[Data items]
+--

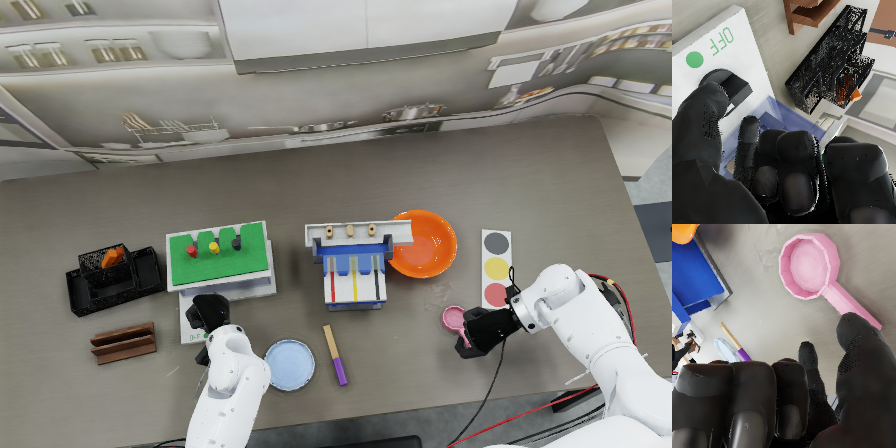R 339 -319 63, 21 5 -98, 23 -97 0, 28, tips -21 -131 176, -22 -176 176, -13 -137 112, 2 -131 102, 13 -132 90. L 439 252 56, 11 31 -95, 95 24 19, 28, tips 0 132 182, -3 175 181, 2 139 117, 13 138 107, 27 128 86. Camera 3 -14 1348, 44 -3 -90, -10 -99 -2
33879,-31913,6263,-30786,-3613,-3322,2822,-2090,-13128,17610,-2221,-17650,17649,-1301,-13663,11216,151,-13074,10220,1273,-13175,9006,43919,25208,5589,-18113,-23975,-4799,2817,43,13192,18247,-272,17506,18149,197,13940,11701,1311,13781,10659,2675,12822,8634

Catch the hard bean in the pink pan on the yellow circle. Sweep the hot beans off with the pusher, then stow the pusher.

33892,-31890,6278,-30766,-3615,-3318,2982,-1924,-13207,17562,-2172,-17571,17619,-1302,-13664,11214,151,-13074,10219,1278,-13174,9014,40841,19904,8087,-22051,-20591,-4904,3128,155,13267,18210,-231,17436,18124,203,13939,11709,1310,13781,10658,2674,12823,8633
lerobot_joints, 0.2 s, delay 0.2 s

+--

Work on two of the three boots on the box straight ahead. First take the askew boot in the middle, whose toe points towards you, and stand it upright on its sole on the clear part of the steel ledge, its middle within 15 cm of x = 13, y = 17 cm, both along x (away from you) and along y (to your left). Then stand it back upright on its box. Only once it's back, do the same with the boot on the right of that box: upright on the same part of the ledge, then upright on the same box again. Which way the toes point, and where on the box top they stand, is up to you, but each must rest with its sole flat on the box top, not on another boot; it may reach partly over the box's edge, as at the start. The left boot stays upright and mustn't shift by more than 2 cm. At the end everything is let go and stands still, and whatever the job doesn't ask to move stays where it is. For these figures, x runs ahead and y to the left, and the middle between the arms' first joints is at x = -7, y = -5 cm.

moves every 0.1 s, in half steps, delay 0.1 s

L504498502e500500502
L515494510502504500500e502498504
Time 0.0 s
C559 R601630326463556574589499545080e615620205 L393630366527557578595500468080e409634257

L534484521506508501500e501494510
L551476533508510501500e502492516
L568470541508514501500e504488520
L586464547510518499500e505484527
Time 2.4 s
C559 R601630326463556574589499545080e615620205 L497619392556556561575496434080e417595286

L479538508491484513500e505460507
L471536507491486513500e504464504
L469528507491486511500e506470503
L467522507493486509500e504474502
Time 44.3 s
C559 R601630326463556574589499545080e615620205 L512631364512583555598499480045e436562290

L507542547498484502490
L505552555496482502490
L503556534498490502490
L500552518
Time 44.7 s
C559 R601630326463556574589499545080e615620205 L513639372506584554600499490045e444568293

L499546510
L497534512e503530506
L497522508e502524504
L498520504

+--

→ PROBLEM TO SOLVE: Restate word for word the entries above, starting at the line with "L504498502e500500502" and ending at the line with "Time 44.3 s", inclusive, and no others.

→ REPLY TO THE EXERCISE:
L504498502e500500502
L515494510502504500500e502498504
Time 0.0 s
C559 R601630326463556574589499545080e615620205 L393630366527557578595500468080e409634257

L534484521506508501500e501494510
L551476533508510501500e502492516
L568470541508514501500e504488520
L586464547510518499500e505484527
Time 2.4 s
C559 R601630326463556574589499545080e615620205 L497619392556556561575496434080e417595286

L479538508491484513500e505460507
L471536507491486513500e504464504
L469528507491486511500e506470503
L467522507493486509500e504474502
Time 44.3 s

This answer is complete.